Just x'? That's all??

x^3 derives to 3x^2 x'
now, when we define it as "with respect to x"; then x'=1

\(\ \large 1 \times y' \text{...? } \)

correct

what is the derivative of 3y^2 seeing that you know nothing about the rule that defines y

\(\ \text{Well, } 6y\times y' \text{ ? } \)

3*2[y(?)]*y'(?) hence .... 6y y'

I see.

sure

\(\ \Huge \text{THANKS! So, it is: } \)

as long as my internet connection doesnt conk out on me

power rule, constant rule, and the obiquitous chain rule ...
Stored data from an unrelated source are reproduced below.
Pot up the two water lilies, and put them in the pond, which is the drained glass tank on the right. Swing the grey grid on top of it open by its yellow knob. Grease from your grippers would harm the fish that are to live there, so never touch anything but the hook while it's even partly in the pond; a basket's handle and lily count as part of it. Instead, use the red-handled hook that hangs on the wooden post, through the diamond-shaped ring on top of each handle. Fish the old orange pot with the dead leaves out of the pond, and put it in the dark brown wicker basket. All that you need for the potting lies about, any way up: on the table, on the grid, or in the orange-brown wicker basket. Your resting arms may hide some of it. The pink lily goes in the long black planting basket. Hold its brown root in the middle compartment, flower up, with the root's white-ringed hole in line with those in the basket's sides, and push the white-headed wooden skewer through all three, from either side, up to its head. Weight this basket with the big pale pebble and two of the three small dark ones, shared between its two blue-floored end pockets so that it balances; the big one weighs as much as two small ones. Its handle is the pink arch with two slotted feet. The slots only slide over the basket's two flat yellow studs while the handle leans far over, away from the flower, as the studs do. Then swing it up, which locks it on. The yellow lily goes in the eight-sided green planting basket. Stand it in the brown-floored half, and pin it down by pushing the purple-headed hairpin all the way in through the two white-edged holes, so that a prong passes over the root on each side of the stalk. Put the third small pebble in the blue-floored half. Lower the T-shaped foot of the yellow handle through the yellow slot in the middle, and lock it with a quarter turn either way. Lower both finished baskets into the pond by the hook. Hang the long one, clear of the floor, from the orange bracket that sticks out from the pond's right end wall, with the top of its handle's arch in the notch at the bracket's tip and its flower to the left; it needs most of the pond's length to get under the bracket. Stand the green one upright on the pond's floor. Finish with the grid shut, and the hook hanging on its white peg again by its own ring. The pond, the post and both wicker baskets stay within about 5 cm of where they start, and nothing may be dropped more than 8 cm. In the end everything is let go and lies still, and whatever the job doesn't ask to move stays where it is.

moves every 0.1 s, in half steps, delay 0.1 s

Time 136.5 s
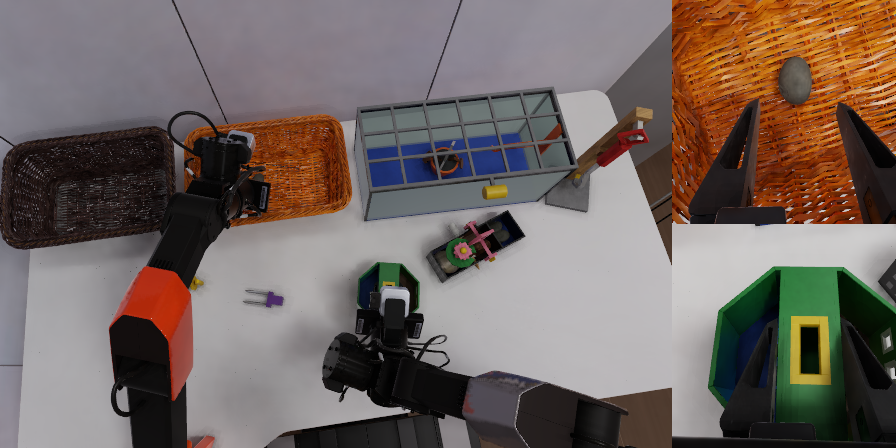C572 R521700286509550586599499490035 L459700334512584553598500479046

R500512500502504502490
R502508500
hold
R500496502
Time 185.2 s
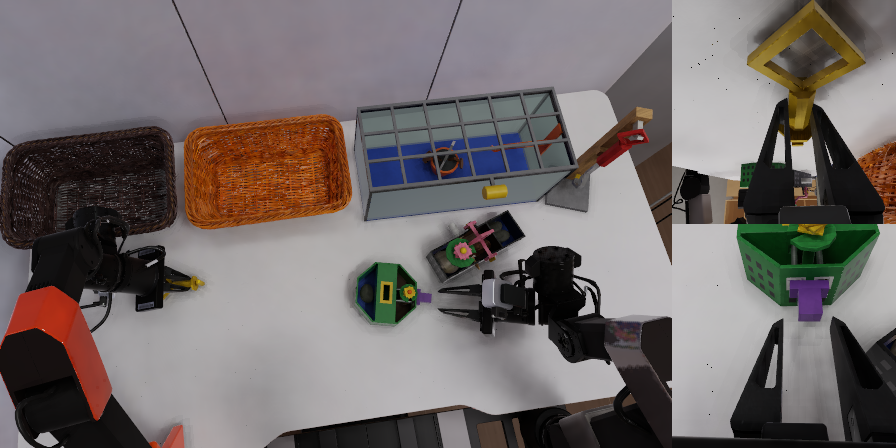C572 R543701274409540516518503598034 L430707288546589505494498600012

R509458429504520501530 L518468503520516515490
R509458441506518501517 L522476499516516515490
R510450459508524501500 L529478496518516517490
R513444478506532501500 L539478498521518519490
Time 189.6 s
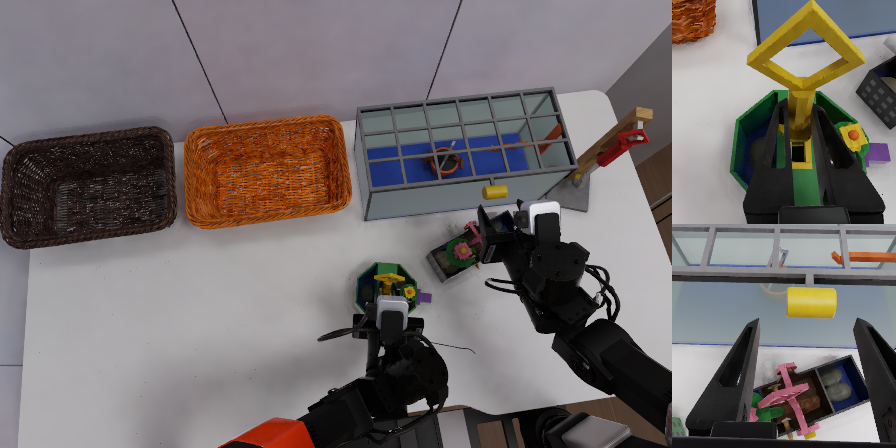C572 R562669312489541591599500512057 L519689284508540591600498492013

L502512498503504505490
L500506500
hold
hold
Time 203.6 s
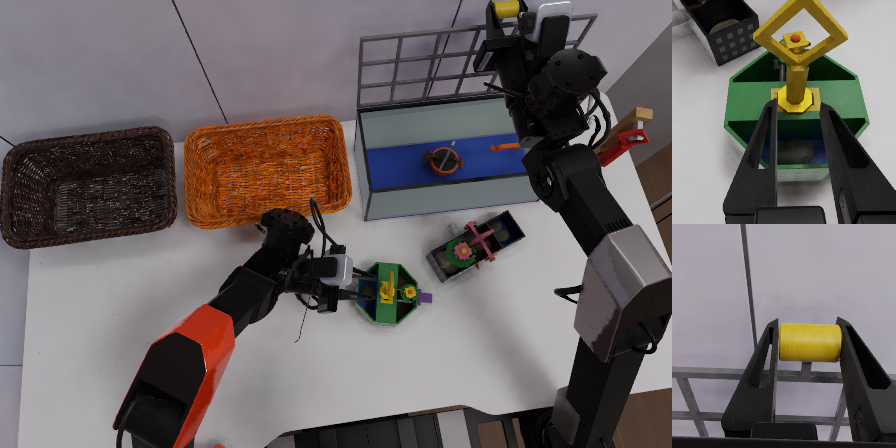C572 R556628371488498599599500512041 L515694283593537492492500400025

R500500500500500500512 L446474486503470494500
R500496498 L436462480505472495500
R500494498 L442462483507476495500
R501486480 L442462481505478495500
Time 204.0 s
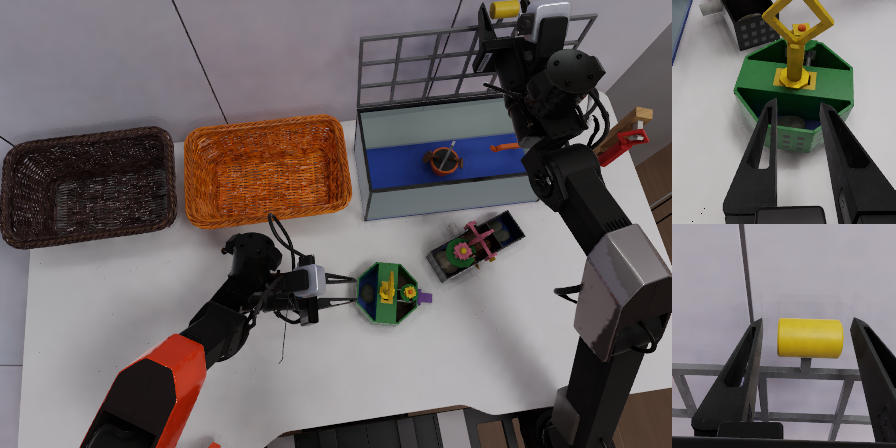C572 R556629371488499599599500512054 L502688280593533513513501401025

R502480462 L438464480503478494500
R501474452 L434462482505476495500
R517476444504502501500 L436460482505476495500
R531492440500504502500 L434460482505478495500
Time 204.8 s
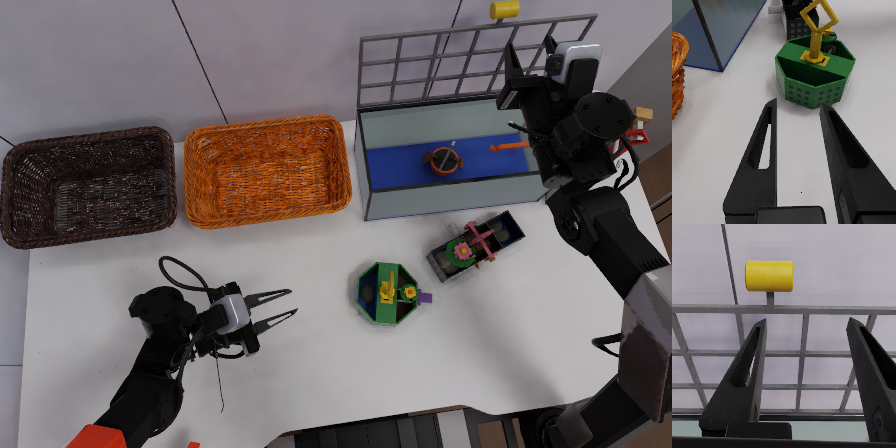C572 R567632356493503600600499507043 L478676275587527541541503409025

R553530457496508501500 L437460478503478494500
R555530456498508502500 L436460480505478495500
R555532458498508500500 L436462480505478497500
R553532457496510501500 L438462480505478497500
So like 2x/16? Doesn't the 16 become 0?

\[\frac{1}{16}x^2=\frac{x^2}{16}\]

the 16 doesnt become 0

I see now

So for the y, Ill take a shot at it:
\(\ \Large -\frac{2yy'}{9} ? \)

and so far, so good

I don't think Ive ever heard that one before "to keep things kosher..." ;)
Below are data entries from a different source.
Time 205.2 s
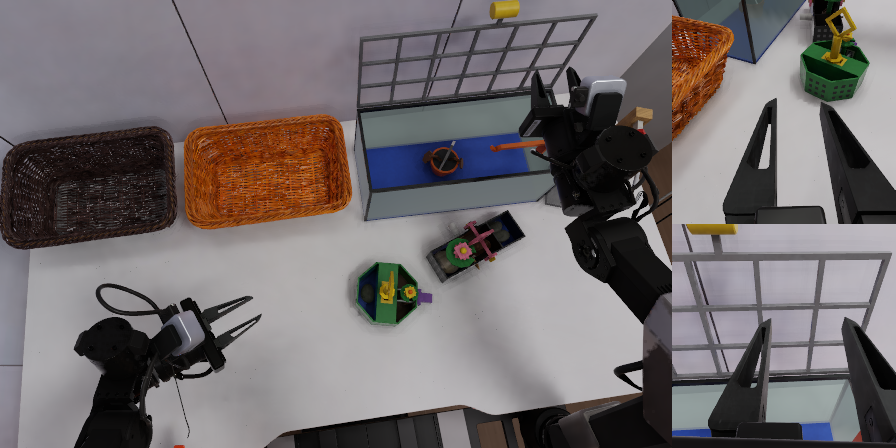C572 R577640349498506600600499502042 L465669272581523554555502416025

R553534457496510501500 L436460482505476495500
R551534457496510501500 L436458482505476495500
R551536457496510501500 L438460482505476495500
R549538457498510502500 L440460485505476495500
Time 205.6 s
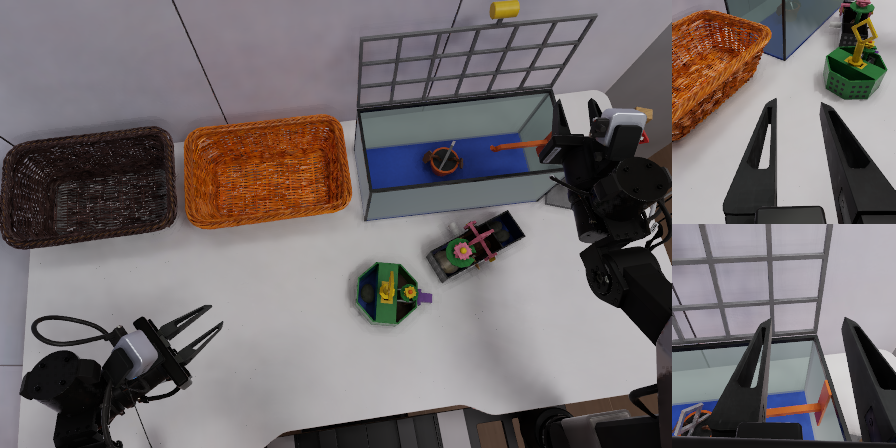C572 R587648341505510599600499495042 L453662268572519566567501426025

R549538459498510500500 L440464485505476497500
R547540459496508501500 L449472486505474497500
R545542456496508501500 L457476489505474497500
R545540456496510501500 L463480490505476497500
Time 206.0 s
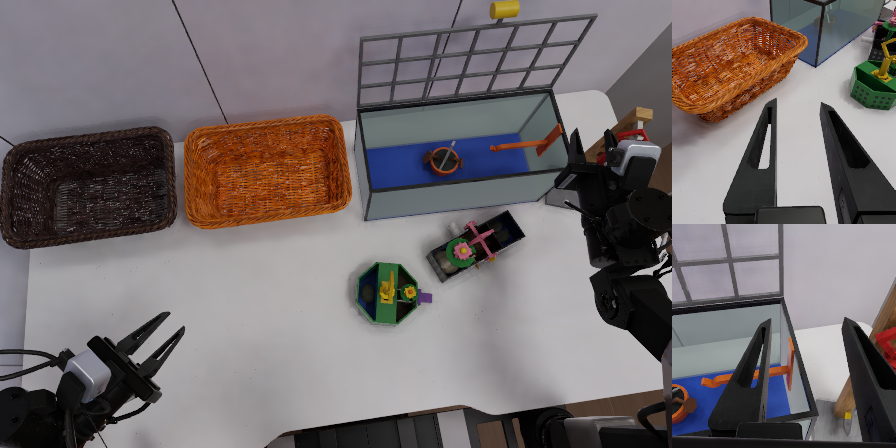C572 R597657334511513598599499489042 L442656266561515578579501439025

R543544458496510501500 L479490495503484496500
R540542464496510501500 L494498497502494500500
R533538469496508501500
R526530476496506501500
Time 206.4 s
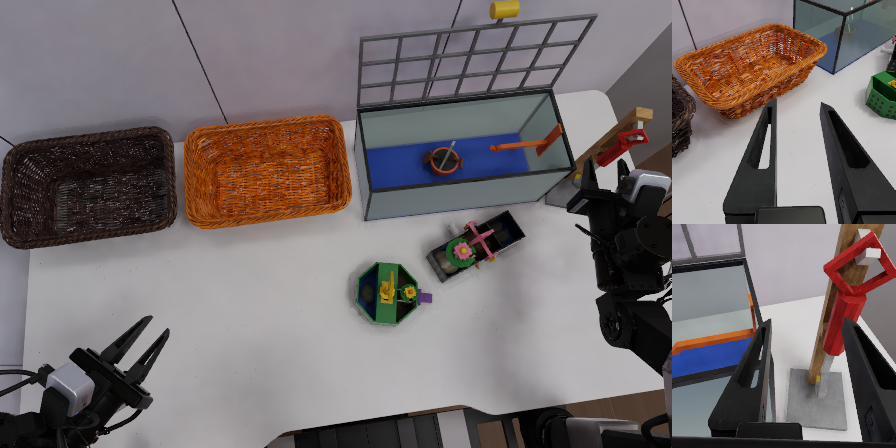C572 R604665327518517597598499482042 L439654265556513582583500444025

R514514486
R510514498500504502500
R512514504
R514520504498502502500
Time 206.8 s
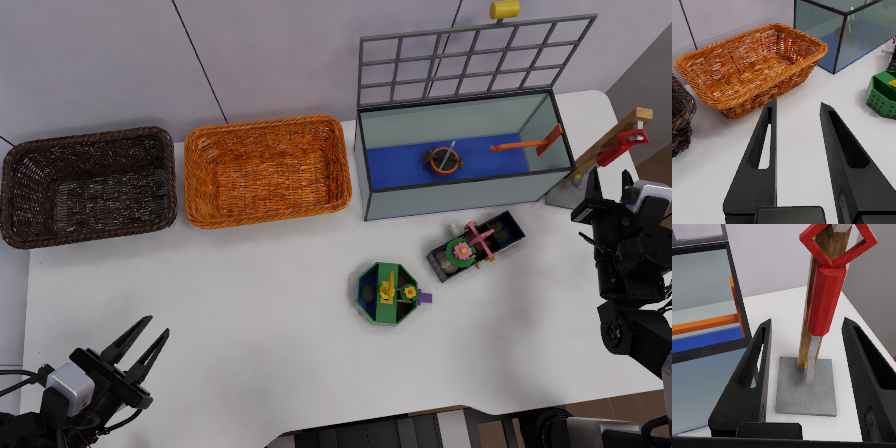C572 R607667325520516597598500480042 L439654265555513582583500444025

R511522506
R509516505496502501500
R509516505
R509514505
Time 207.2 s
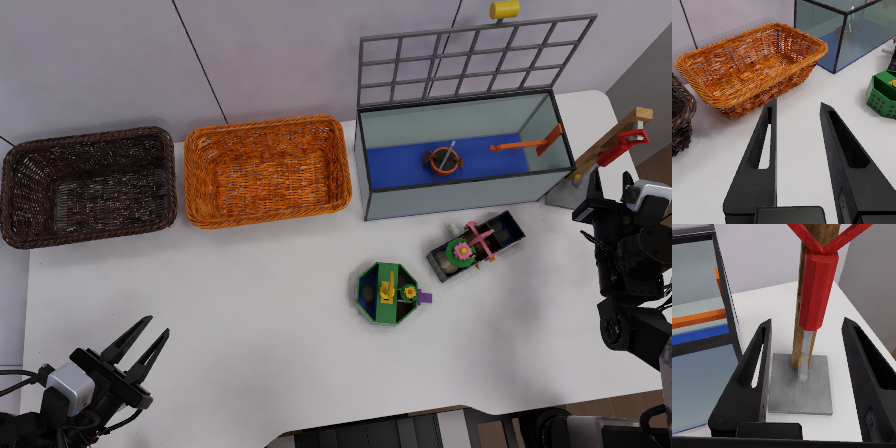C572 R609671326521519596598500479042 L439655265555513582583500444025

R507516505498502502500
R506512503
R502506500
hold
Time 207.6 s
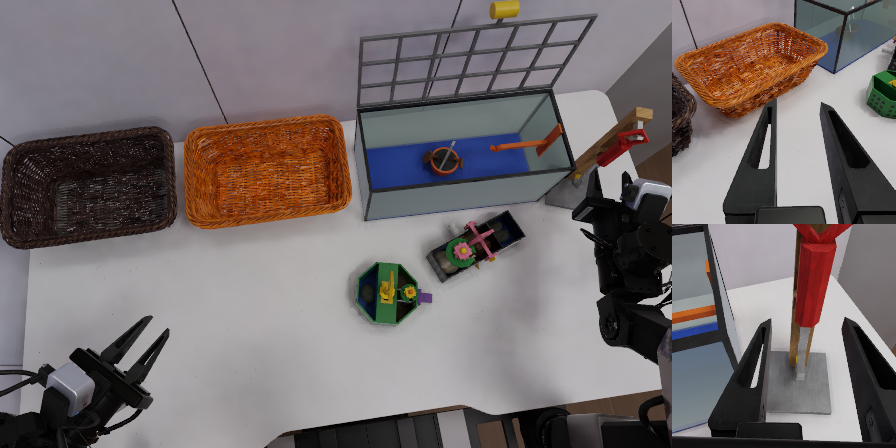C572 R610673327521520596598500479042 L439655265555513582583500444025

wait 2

So now I simplify? \(\ \Large \frac{2xx'}{16} \rightarrow \frac{x}{8} ? \)

As for the y, Im stuck now.

well, we know that 1'=0 for the constant, so lets write up the derivative that we have so far

Btw, what allows us to say x'=1?

im sure that somewhere in the instructions its asking you to find dy/dx

Yea, notspecifically in this set of problems, but in a previous set it did

so, write up the derivate that we have so far, then the rest should become clear

\(\ \Large \frac{x}{8} - \frac{2yy'}{9} = 0 \)

and the given point tells us the values for x and y, so plug those in as well

What about the y'? Do I need to isolate it??

yes, but i was just pointing out that y' was going to be the only unknown to solve for :)

and that y' IS the slope of thhe tangent line at the given point

Okay. :)
SO I substituted the point in, and I get y'=\(\ -\frac{41}{72} \)

Slope-Point Formula!
O
R
Or as it is more commonly known as, Point-Slope Form

correct, and dbl chk that y'
-5, 9/4
-5/8 - y'/4 = 0 --> y' = -4(5/8)
right?

Isnt it -9/4? Not y'/4? What happened to that y?

2/9 * 9/4 = 1/2 so, -2(5/8) = -10/8

9/4

\[y=\frac94\]\[\frac29yy'=\frac29\frac94y'=\frac12y'\]

Okay, that makes sense. That slope is correct btw per the book!

:)

my internet connection is toast, so ill have to say gnite :) good luck

:D